Farm boys at the airfield

When Dad was 22, he had never been on an airplane or been anywhere but Ohio. He was a farm boy before World War II.

He was processed through Dayton at Wright-Patterson with thousands of other farm boys, and I guess that’s where he got a few days of training to be an air traffic controller.

Then he was shipped off to Burtonwood Air Base in England, the largest airfield in Europe during the war. It was taken over by the U.S. Army Air Force in 1942, to become a servicing center for its combat planes, and by the end of the war 18,000 servicemen were there.

I have a photo album that contains Dad’s pictures from Burtonwood. It’s full of wrecked planes.

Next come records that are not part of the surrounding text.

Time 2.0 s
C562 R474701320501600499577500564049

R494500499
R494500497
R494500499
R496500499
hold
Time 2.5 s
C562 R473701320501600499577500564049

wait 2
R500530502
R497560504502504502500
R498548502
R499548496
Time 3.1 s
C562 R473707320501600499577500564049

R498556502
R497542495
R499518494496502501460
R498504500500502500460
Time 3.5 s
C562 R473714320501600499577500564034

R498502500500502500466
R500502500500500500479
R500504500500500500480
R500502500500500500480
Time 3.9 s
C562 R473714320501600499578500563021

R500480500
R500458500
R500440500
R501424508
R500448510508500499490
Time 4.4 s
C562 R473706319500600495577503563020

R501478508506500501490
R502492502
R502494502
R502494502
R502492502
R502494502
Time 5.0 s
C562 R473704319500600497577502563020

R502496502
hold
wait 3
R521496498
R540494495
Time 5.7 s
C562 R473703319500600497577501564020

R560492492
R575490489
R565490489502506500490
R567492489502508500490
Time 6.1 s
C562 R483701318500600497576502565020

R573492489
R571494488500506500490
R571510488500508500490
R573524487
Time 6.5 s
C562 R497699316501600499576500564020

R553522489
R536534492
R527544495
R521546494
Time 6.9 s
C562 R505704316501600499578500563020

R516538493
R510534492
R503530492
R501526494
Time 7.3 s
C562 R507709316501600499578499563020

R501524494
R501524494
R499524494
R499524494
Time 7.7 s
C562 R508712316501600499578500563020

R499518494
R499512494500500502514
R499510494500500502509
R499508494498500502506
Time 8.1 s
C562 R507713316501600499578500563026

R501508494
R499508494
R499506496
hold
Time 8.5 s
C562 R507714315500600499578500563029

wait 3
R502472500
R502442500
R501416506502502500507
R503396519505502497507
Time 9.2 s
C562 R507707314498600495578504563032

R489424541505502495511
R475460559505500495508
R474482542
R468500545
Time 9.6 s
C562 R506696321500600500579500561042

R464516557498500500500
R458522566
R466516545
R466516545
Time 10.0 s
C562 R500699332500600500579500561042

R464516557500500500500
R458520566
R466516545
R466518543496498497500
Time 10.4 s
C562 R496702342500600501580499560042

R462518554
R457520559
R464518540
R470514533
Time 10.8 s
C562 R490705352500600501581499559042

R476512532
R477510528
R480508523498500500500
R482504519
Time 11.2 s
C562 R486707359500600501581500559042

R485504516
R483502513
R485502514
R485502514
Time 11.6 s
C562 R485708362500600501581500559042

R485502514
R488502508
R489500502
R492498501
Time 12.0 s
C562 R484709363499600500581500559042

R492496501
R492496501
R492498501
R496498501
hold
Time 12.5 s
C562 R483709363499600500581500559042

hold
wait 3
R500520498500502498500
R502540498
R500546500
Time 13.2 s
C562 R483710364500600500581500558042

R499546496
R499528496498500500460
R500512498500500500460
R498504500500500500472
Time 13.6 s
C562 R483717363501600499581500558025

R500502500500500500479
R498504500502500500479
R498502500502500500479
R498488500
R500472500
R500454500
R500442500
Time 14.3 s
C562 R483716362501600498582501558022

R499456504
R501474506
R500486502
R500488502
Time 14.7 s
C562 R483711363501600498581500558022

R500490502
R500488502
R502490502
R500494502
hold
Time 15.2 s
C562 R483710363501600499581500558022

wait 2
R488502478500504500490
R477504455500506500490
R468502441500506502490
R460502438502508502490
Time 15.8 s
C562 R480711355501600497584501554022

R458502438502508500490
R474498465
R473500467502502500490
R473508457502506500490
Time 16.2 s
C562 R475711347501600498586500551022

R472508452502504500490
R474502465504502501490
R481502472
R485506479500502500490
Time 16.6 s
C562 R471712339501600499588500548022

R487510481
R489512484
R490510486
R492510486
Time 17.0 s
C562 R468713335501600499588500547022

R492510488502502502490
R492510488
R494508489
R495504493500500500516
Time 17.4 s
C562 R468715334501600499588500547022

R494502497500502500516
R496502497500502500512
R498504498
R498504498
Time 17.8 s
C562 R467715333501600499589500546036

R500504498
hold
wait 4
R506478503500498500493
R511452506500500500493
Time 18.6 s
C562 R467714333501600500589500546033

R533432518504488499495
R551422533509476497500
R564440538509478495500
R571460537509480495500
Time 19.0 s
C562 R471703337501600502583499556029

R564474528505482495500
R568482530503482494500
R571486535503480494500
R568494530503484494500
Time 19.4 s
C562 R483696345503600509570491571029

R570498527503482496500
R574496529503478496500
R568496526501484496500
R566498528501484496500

I never saw this album as a kid. My sisters did, but by the time I was old enough to look at it, Dad had put it away, along with most of his war stories.

For Memorial Day, I looked at the album to try and understand those photos.

“We three and now just me,” Dad wrote on the back. (He’s on the right) “Chuck is in the States and Ralph is a gunner.”

There are shots of planes taking off and landing, and casual scenes around the air base. There are photos of Dad and other GIs relaxing on the base, in nearby Warrington, or in other English cities. They had months to be tourists after the war was over, while they were waiting to be shipped home.

About a third of the photos are the remainders of planes. Many of these photos are marked RESTRICTED. Dad told my sister Ann that it was illegal for him to have them, but he never said how he got them, or why.

Burtonwood 3

The planes look so frail, even the intact ones. They flew with propellers and they look like toys. Easily destroyed.

Cockpits crumpled. Landing gear a mass of metal – or knocked off completely. Bent propellers. Nose broken off. Bare bones of a burnt frame. Wings missing, engines in a mangled heap. Scattered parts barely discernible as a plane, across an expanse of a field.

Burtonwood 4

Burtonwood was hit at least a couple times by Nazi bombers. Some of the planes in the photos may have been damaged then, or by enemy fire on a run. Some might be from crashes elsewhere in England. The rest probably wrecked on takeoff or landing at Burtonwood.

While the pilots may have escaped some of the crashes, many clearly had no survivors.

Air traffic control must have been a hellish job for a farm boy. It’s extremely stressful even at a peacetime domestic airport.

Dad must have been on duty during some of these wrecks.

The one story I always remember him telling was about the guy who got his head chopped off by a propeller. Sun glare in his eyes, a noisy, busy airfield. Probably happened more than once.

It’s hard to think about people dying by accident or friendly fire during a war. We’d rather picture them taking a brave last stand against the enemy.

They are no less a part of the war and the victory.

Confusion, glare, too much noise – that’s all part of what you fight when you’re defending your freedom.

General John Logan, national commander of the Grand Army of the Republic, proclaimed May 30, 1868 as Decoration Day, to honor the dead from the Civil War. May 30 was chosen because “it wasn’t the anniversary of any particular battle.”

Today’s penny is a 1971. It was not until then that Memorial Day became a U.S. federal holiday.